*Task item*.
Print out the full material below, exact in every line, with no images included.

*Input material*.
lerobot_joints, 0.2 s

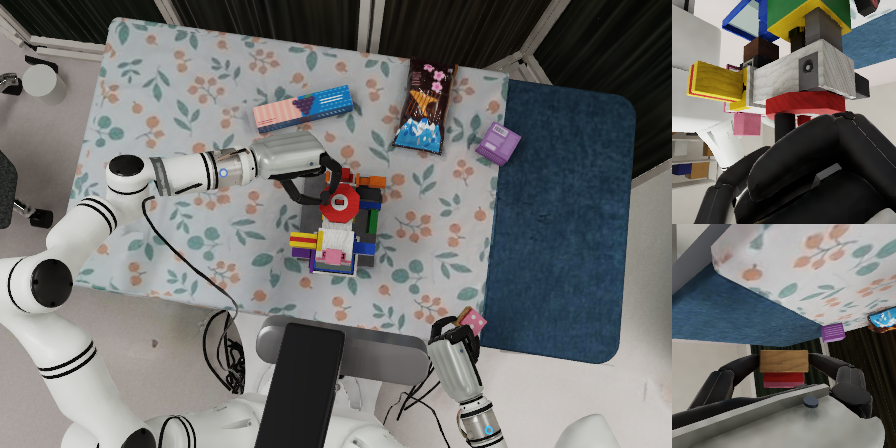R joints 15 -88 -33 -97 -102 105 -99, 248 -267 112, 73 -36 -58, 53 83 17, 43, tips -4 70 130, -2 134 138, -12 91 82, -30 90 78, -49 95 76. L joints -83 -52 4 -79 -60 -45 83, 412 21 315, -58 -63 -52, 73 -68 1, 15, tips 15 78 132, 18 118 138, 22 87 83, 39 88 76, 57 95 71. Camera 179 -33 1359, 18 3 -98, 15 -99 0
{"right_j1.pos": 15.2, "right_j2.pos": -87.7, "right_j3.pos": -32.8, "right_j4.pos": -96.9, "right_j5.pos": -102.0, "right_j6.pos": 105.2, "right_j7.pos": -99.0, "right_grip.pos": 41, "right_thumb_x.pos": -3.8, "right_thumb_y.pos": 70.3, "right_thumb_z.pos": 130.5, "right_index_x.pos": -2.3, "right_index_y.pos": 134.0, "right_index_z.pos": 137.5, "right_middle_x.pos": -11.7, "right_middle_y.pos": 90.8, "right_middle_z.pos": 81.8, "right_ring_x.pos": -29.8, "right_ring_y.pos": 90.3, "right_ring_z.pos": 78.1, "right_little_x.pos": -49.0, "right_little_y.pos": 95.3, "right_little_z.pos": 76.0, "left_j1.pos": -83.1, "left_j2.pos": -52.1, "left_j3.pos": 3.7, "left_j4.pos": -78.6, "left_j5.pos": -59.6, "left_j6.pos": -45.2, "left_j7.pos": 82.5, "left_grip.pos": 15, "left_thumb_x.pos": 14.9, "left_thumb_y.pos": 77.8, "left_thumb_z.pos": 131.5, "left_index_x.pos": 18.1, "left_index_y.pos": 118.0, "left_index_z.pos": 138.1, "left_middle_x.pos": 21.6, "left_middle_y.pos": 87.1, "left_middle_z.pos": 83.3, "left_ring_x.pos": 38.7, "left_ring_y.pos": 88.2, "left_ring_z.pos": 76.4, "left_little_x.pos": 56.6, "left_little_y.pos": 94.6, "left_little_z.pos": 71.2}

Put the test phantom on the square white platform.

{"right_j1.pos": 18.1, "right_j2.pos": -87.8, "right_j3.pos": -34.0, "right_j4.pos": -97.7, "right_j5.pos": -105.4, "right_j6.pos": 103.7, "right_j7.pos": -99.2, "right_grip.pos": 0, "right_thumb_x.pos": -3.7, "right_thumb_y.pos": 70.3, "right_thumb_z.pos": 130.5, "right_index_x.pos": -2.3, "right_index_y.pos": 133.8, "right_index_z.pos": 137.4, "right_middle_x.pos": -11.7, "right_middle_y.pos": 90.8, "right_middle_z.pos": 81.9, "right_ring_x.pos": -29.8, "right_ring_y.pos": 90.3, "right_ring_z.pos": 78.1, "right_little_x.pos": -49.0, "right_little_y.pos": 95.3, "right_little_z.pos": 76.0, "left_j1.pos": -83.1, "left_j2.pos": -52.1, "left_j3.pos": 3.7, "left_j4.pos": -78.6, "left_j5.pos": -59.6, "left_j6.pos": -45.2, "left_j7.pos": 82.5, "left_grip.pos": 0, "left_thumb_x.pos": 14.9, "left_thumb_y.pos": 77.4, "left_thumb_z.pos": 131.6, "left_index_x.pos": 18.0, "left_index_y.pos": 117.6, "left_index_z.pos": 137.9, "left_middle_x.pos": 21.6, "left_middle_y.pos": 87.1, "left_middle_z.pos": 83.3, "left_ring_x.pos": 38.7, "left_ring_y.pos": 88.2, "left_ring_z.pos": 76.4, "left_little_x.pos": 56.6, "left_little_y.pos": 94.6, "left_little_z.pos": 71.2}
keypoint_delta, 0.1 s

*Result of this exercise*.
lerobot_joints, 0.2 s

R joints 15 -88 -33 -97 -102 105 -99, 248 -267 112, 73 -36 -58, 53 83 17, 43, tips -4 70 130, -2 134 138, -12 91 82, -30 90 78, -49 95 76. L joints -83 -52 4 -79 -60 -45 83, 412 21 315, -58 -63 -52, 73 -68 1, 15, tips 15 78 132, 18 118 138, 22 87 83, 39 88 76, 57 95 71. Camera 179 -33 1359, 18 3 -98, 15 -99 0
{"right_j1.pos": 15.2, "right_j2.pos": -87.7, "right_j3.pos": -32.8, "right_j4.pos": -96.9, "right_j5.pos": -102.0, "right_j6.pos": 105.2, "right_j7.pos": -99.0, "right_grip.pos": 41, "right_thumb_x.pos": -3.8, "right_thumb_y.pos": 70.3, "right_thumb_z.pos": 130.5, "right_index_x.pos": -2.3, "right_index_y.pos": 134.0, "right_index_z.pos": 137.5, "right_middle_x.pos": -11.7, "right_middle_y.pos": 90.8, "right_middle_z.pos": 81.8, "right_ring_x.pos": -29.8, "right_ring_y.pos": 90.3, "right_ring_z.pos": 78.1, "right_little_x.pos": -49.0, "right_little_y.pos": 95.3, "right_little_z.pos": 76.0, "left_j1.pos": -83.1, "left_j2.pos": -52.1, "left_j3.pos": 3.7, "left_j4.pos": -78.6, "left_j5.pos": -59.6, "left_j6.pos": -45.2, "left_j7.pos": 82.5, "left_grip.pos": 15, "left_thumb_x.pos": 14.9, "left_thumb_y.pos": 77.8, "left_thumb_z.pos": 131.5, "left_index_x.pos": 18.1, "left_index_y.pos": 118.0, "left_index_z.pos": 138.1, "left_middle_x.pos": 21.6, "left_middle_y.pos": 87.1, "left_middle_z.pos": 83.3, "left_ring_x.pos": 38.7, "left_ring_y.pos": 88.2, "left_ring_z.pos": 76.4, "left_little_x.pos": 56.6, "left_little_y.pos": 94.6, "left_little_z.pos": 71.2}

Put the test phantom on the square white platform.

{"right_j1.pos": 18.1, "right_j2.pos": -87.8, "right_j3.pos": -34.0, "right_j4.pos": -97.7, "right_j5.pos": -105.4, "right_j6.pos": 103.7, "right_j7.pos": -99.2, "right_grip.pos": 0, "right_thumb_x.pos": -3.7, "right_thumb_y.pos": 70.3, "right_thumb_z.pos": 130.5, "right_index_x.pos": -2.3, "right_index_y.pos": 133.8, "right_index_z.pos": 137.4, "right_middle_x.pos": -11.7, "right_middle_y.pos": 90.8, "right_middle_z.pos": 81.9, "right_ring_x.pos": -29.8, "right_ring_y.pos": 90.3, "right_ring_z.pos": 78.1, "right_little_x.pos": -49.0, "right_little_y.pos": 95.3, "right_little_z.pos": 76.0, "left_j1.pos": -83.1, "left_j2.pos": -52.1, "left_j3.pos": 3.7, "left_j4.pos": -78.6, "left_j5.pos": -59.6, "left_j6.pos": -45.2, "left_j7.pos": 82.5, "left_grip.pos": 0, "left_thumb_x.pos": 14.9, "left_thumb_y.pos": 77.4, "left_thumb_z.pos": 131.6, "left_index_x.pos": 18.0, "left_index_y.pos": 117.6, "left_index_z.pos": 137.9, "left_middle_x.pos": 21.6, "left_middle_y.pos": 87.1, "left_middle_z.pos": 83.3, "left_ring_x.pos": 38.7, "left_ring_y.pos": 88.2, "left_ring_z.pos": 76.4, "left_little_x.pos": 56.6, "left_little_y.pos": 94.6, "left_little_z.pos": 71.2}
keypoint_delta, 0.1 s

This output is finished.